The following chapters present the different types of objects in the votive deposit, the bronze statuettes and related objects (by Mario Iozzo), the coins (by Michele Asolati), and the travertine altar (by Chantal Gabrielli). Each object is described in the format of a catalogue entry, and provides evidence for the variety of material as well as evidence for the date of the deposit.
The earliest object is a bronze statuette of a standing female figure of a well-known type dated to the late-sixth century B.C. The other three statuettes represent a standing male, a male holding a scythe, and the resting Hercle. Of the two anatomical votives, the right ear represents a type common in terracotta, but very rare in bronze. The other piece is a bronze breast with an inscribed dedication in Latin by Avidiena Eutyche, a dedicant who most likely was a freedwoman in the gens
Avidiena who also carried the very common Greek name Eutyche. The two remaining objects discussed are a fragment of a small bronze serpent, and a statue base in marble intended to support a statuette, perhaps of bronze.
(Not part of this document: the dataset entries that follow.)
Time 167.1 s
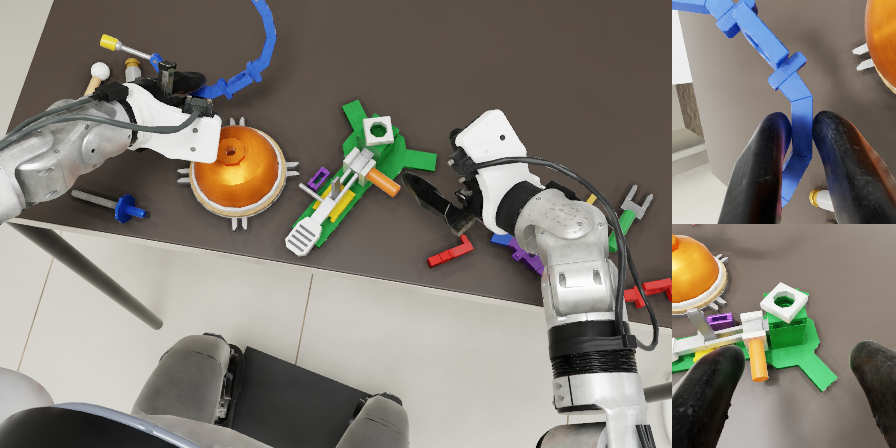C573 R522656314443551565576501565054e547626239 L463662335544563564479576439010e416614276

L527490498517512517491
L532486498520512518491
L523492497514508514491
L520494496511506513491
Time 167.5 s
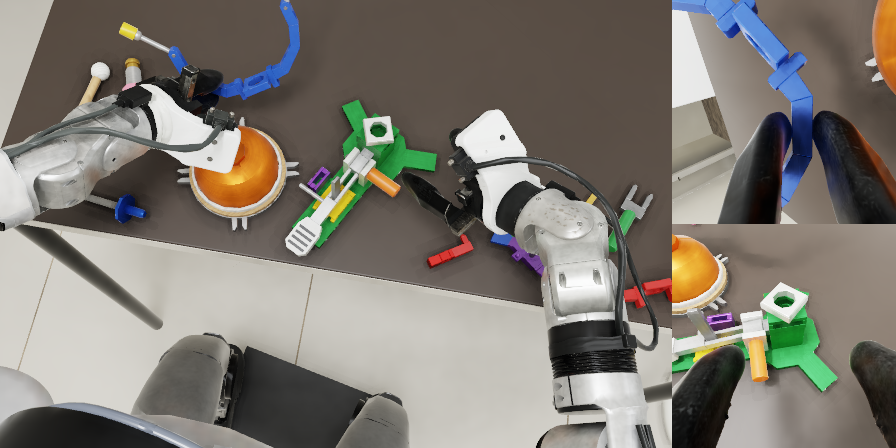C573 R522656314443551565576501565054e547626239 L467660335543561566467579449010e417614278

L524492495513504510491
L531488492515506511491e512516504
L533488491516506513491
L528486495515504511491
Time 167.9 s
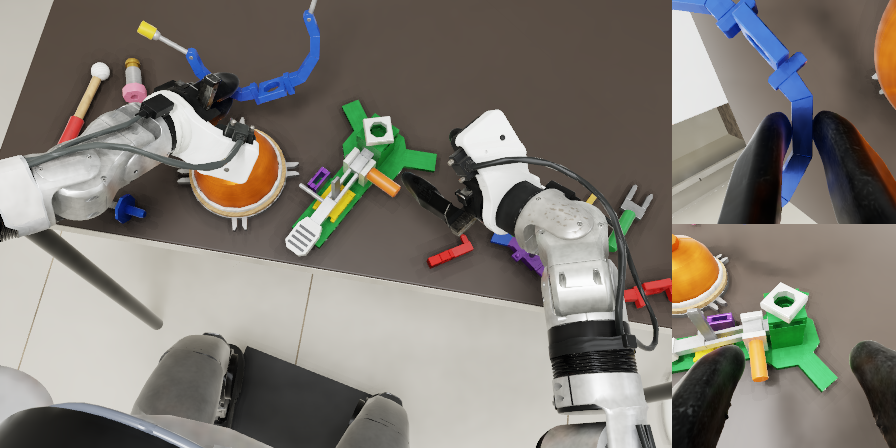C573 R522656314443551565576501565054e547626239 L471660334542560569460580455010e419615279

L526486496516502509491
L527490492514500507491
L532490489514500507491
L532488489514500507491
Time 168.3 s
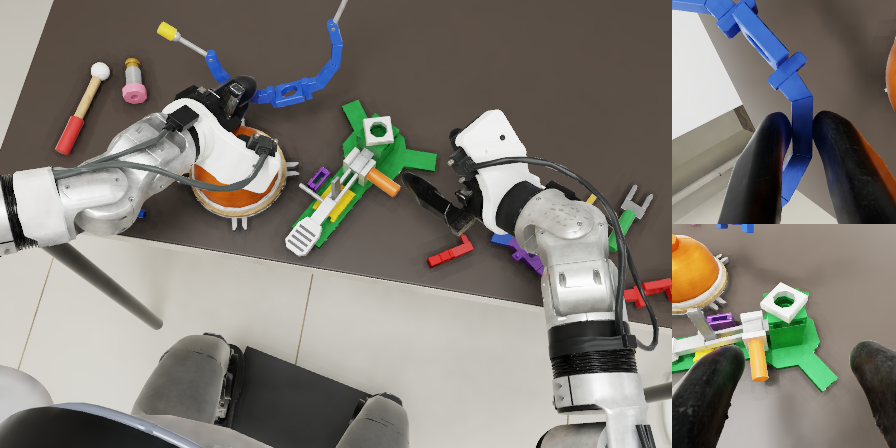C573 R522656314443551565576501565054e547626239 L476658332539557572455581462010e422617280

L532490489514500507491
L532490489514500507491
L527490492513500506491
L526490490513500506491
The chapter on coins contains sixty-seven entries, ranging from one rectangular bronze bar of unknown date to one follis coin from the time of Maxentius. Unfortunately, the coins are poorly preserved, and may represent only a fraction of a one-time deposit (thesaurus). The coins include a few sesterces but mostly asses, and range in date from the time of Tiberius to Trajan Decius. The lack of earlier coins is puzzling, but may be the result of the find circumstances.
The last chapter introduces a travertine altar with a dedication to Aesculapius and Hygia (Hygieia), known already in the 16th century. The text, in Latin, suggests that the altar was dedicated by a freedwoman, Ephaestas, to the two deities in gratitude for the healing of Caius and Pomponia. The altar is known from earlier publications, and the text has been variously interpreted, but may include the name of the emperor Lucius Verus (161-169 AD).
This presentation of a modest votive deposit is a very attractive and useful publication. Iozzo’s introductory chapter contains a thorough, yet succinct, summary of the topics and questions relevant for any study of ancient votive deposits and their historical and cultural importance. Bibliographical references further illustrate the ongoing research in this field. The chapters on the different types of objects present all essential information, including excellent photographs and references.
In addition, the reasonable price is a further incentive for individual students and scholars, as well as libraries, to acquire this volume as a useful tool for the study of cults and sacred places in ancient Italy.